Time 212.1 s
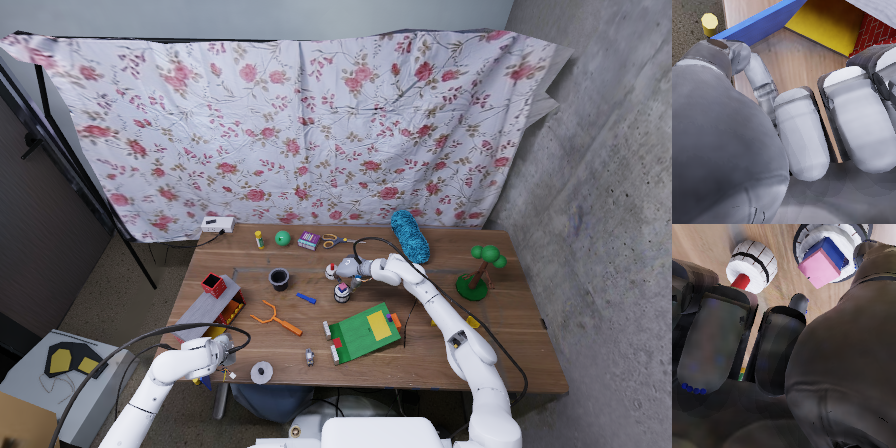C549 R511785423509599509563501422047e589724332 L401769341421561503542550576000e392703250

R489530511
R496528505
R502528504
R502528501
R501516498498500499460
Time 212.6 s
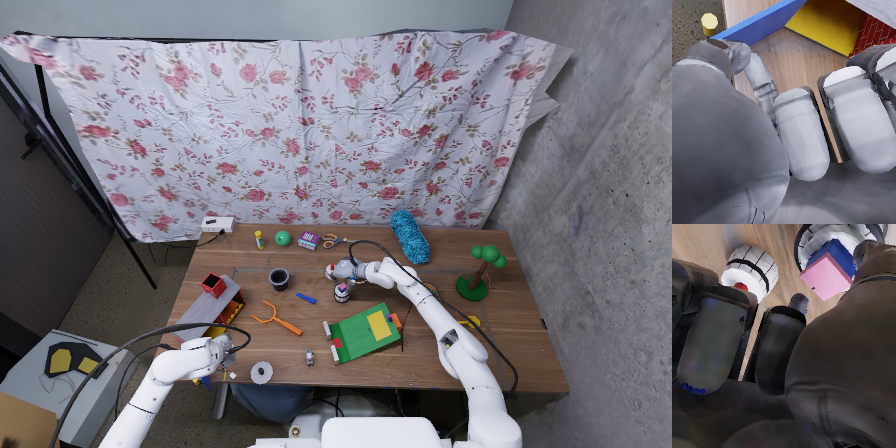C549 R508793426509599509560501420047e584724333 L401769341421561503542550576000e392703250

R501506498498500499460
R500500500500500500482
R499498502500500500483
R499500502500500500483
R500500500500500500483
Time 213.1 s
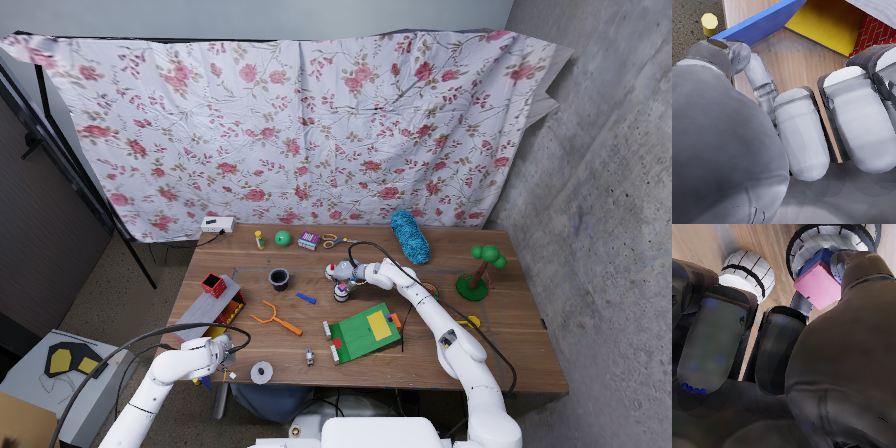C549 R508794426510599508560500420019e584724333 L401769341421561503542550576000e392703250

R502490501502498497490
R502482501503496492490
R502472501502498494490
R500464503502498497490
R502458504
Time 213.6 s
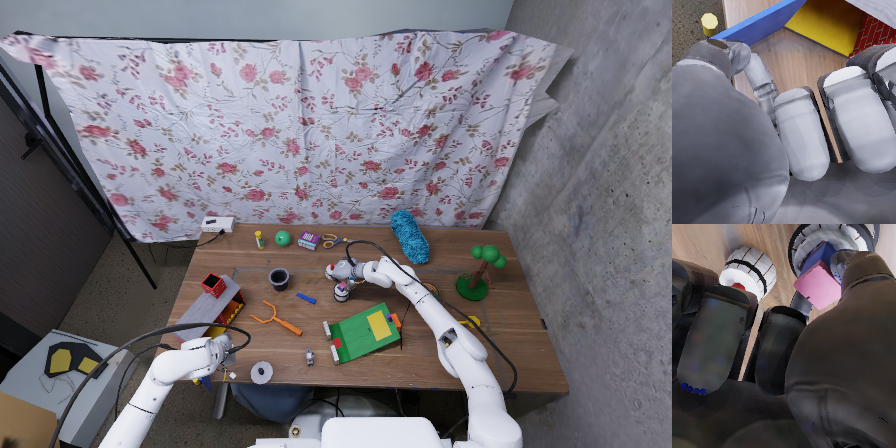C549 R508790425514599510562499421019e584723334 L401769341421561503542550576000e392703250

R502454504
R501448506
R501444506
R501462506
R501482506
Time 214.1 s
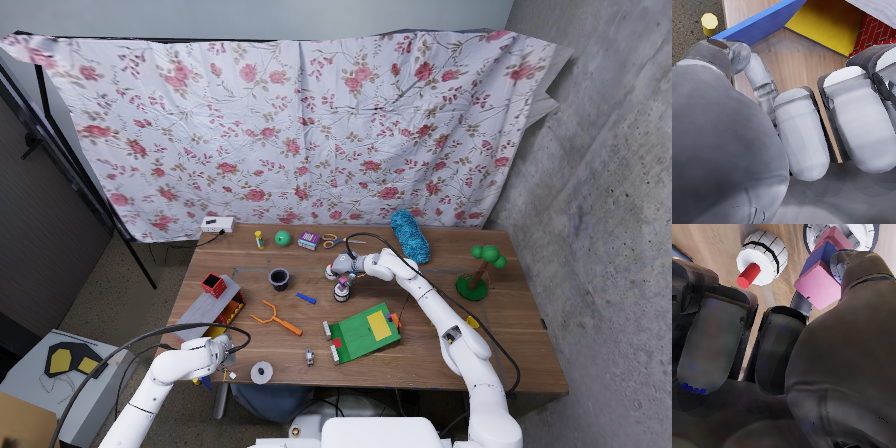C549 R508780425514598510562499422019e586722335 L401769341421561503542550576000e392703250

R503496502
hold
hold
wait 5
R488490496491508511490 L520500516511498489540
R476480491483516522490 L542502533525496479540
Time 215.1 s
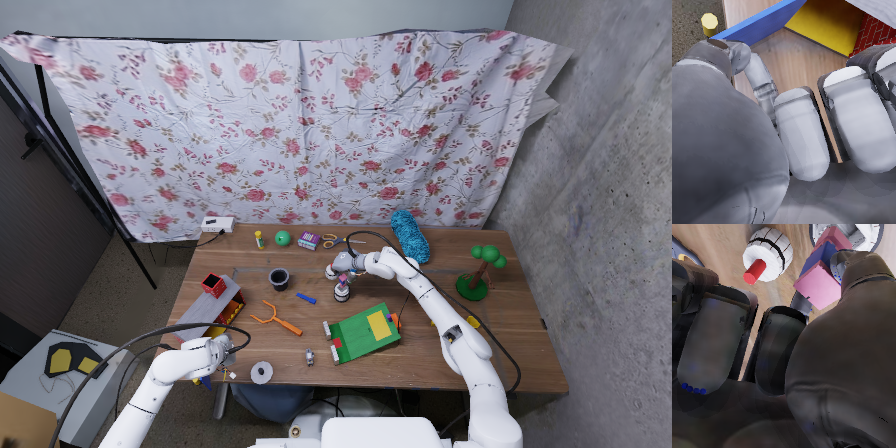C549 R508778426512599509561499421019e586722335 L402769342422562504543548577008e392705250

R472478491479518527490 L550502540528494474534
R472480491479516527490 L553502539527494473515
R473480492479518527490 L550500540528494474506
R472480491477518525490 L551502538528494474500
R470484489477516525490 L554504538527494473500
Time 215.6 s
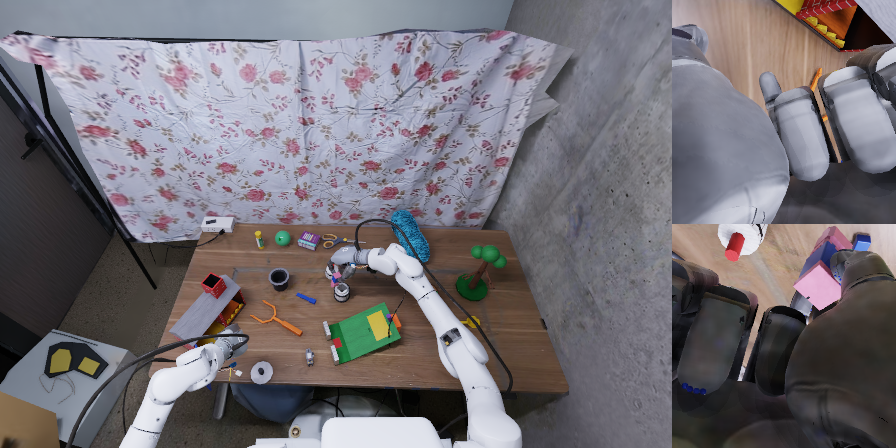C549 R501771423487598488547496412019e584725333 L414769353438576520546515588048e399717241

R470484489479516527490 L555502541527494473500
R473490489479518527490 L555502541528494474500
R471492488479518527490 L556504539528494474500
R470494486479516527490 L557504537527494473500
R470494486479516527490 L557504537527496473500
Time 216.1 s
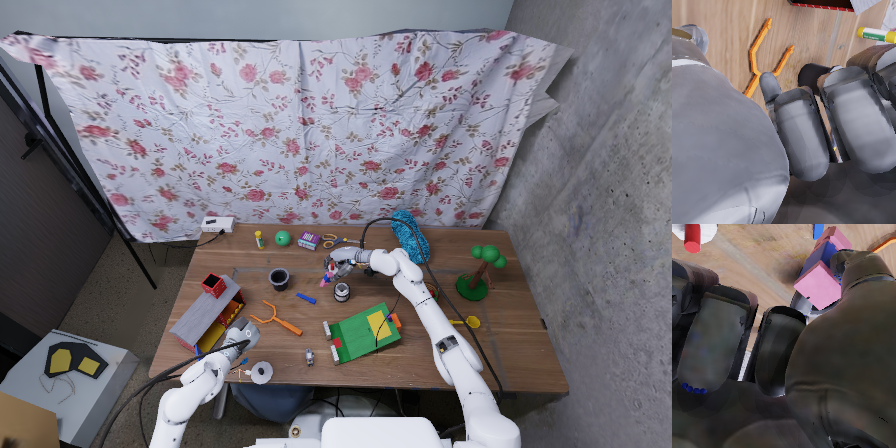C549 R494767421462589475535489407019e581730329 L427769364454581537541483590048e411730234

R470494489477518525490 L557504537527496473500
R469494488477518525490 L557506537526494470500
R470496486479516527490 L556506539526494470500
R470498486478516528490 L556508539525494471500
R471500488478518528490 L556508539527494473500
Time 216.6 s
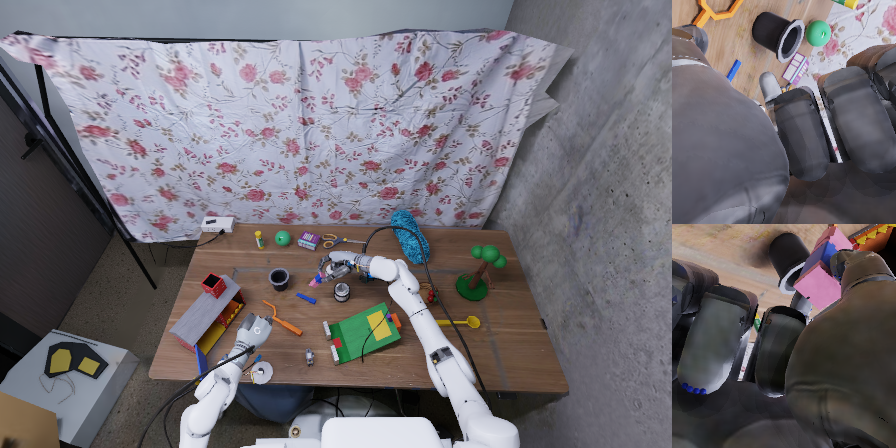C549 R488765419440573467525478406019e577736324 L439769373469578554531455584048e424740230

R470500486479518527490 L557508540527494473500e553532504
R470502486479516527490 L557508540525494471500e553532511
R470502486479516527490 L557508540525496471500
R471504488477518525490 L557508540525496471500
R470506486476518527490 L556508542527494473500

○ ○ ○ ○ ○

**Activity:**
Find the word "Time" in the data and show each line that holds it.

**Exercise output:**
Time 212.1 s
Time 212.6 s
Time 213.1 s
Time 213.6 s
Time 214.1 s
Time 215.1 s
Time 215.6 s
Time 216.1 s
Time 216.6 s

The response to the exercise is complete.